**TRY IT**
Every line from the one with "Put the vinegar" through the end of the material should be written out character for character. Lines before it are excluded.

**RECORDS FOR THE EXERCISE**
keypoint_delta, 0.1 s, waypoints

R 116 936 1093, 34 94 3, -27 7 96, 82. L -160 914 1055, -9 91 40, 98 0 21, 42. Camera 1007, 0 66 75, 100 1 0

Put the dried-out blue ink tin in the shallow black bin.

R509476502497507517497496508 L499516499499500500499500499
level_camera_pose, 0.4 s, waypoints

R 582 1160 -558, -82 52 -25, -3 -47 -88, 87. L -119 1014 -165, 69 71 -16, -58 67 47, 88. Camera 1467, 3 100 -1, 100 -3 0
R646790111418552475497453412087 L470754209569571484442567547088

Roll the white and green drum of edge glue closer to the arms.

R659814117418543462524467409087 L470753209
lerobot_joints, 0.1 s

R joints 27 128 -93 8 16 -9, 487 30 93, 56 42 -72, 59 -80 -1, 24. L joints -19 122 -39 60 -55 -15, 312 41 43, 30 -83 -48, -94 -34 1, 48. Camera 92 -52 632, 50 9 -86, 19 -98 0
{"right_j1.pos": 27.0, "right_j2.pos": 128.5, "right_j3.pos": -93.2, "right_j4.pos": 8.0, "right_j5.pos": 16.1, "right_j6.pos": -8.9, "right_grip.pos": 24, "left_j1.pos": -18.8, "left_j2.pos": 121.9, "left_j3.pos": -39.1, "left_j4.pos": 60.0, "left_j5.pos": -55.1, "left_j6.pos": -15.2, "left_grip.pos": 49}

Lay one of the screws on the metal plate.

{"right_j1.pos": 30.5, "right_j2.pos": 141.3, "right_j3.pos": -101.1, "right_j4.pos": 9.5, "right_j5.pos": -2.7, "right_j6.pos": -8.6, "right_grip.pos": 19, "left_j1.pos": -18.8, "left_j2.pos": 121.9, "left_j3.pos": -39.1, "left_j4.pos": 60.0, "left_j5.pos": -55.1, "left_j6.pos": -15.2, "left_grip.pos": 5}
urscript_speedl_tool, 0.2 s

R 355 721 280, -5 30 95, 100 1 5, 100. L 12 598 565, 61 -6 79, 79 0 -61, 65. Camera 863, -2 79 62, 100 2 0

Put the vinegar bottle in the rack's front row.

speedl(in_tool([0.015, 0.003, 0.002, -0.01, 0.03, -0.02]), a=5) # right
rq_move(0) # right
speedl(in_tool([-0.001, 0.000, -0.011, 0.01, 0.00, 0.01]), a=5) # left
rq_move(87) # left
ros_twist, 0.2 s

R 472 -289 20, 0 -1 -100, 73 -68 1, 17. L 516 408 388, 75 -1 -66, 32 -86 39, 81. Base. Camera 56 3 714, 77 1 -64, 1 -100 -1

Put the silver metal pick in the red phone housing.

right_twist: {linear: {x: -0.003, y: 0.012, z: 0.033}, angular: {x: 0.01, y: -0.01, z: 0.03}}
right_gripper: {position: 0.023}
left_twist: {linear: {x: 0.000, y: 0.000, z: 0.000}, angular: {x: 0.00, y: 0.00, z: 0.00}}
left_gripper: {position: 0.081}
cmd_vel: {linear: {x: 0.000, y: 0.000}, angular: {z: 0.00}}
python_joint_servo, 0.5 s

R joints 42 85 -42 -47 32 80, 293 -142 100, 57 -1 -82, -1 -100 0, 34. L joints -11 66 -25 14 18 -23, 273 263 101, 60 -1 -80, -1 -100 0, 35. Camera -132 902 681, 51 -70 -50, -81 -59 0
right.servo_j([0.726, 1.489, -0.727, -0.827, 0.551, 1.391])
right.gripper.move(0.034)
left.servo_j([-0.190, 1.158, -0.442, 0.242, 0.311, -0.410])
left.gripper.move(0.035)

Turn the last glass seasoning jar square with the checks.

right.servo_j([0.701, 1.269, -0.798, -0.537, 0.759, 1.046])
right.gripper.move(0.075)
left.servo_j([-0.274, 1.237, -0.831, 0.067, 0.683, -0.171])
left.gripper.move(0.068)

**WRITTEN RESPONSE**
Put the vinegar bottle in the rack's front row.

speedl(in_tool([0.015, 0.003, 0.002, -0.01, 0.03, -0.02]), a=5) # right
rq_move(0) # right
speedl(in_tool([-0.001, 0.000, -0.011, 0.01, 0.00, 0.01]), a=5) # left
rq_move(87) # left
ros_twist, 0.2 s

R 472 -289 20, 0 -1 -100, 73 -68 1, 17. L 516 408 388, 75 -1 -66, 32 -86 39, 81. Base. Camera 56 3 714, 77 1 -64, 1 -100 -1

Put the silver metal pick in the red phone housing.

right_twist: {linear: {x: -0.003, y: 0.012, z: 0.033}, angular: {x: 0.01, y: -0.01, z: 0.03}}
right_gripper: {position: 0.023}
left_twist: {linear: {x: 0.000, y: 0.000, z: 0.000}, angular: {x: 0.00, y: 0.00, z: 0.00}}
left_gripper: {position: 0.081}
cmd_vel: {linear: {x: 0.000, y: 0.000}, angular: {z: 0.00}}
python_joint_servo, 0.5 s

R joints 42 85 -42 -47 32 80, 293 -142 100, 57 -1 -82, -1 -100 0, 34. L joints -11 66 -25 14 18 -23, 273 263 101, 60 -1 -80, -1 -100 0, 35. Camera -132 902 681, 51 -70 -50, -81 -59 0
right.servo_j([0.726, 1.489, -0.727, -0.827, 0.551, 1.391])
right.gripper.move(0.034)
left.servo_j([-0.190, 1.158, -0.442, 0.242, 0.311, -0.410])
left.gripper.move(0.035)

Turn the last glass seasoning jar square with the checks.

right.servo_j([0.701, 1.269, -0.798, -0.537, 0.759, 1.046])
right.gripper.move(0.075)
left.servo_j([-0.274, 1.237, -0.831, 0.067, 0.683, -0.171])
left.gripper.move(0.068)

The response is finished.